С силой глаза зажмурила, переключаясь на колдовской режим восприятия. Дёрнула головой как от удара в лоб, глаза распахивая. Пошатнулась от головокружения. Повертелась в поисках клюки, что была в песок воткнута у самой кромки воды в двух шагах да схватив подмогу ручную для хождения на пригорок кинулась, валом отделявший реку от поселения.

Подъём был в общем-то не крут, но больной на ноги, показался чуть ли не стеной отвесной, скалой обрывистой. Спускалась да поднималась Дануха чуть дальше по берегу, где подъём был пологим, да ещё и тропа наискось, но теперь обходить было некогда, оттого напрямик ломанулась без разбора особого.

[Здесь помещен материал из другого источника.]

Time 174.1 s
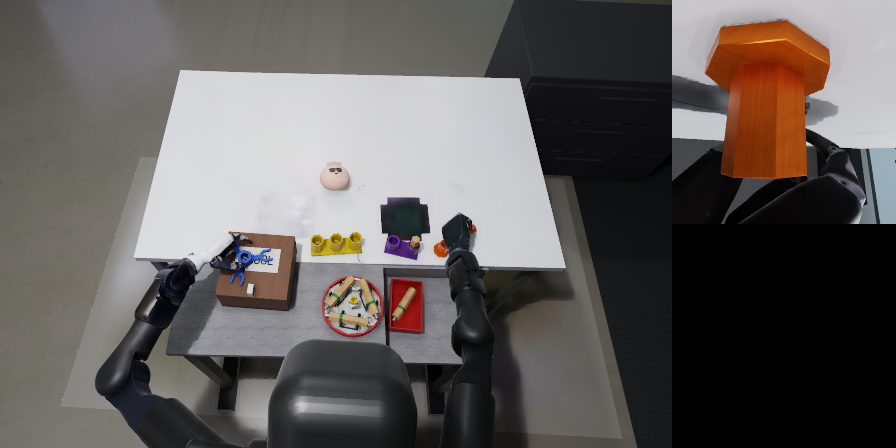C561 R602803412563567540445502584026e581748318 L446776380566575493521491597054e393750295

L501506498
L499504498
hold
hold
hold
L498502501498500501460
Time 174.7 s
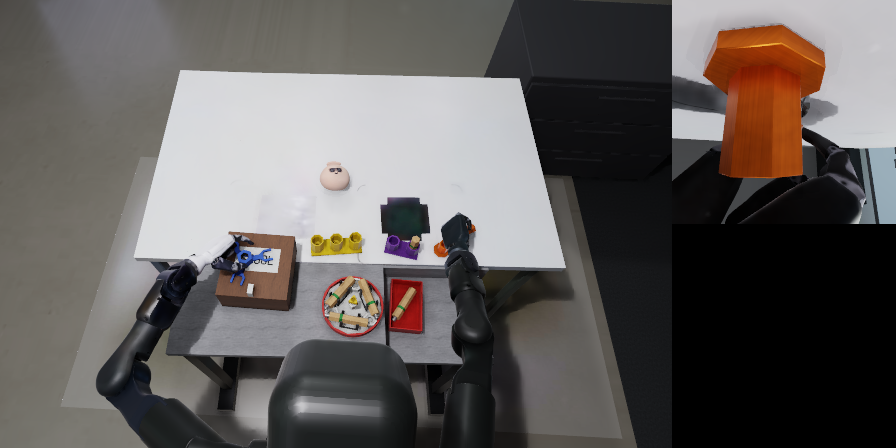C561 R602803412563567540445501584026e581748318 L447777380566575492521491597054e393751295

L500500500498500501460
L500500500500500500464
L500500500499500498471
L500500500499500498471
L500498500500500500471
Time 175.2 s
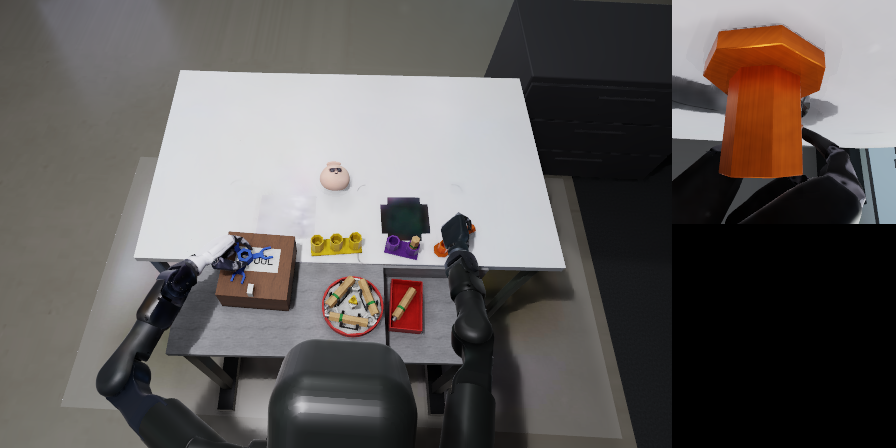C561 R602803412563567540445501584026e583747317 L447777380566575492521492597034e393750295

Предчувствие погибели неминуемой кротчайшим путём гнало бабу под зад, на карачках бугор штурмующую. Одной рукой на клюку опираясь, другой за траву ухватываясь. Оттого даже заслышав грохот неведомый, почитай перед самым носом где-то рядышком, Дануха ничего разглядеть была не в состоянии. Потому что выползала на холм чуть ли не кверху задницей, а там у неё глаз не было. Лишь одолев подъём, запыхавшись до присвиста, смогла кое-как разогнуться в спине и первое что увидела, заставило её бедную вообще забыть о дыхании, будто подавилась увиденным.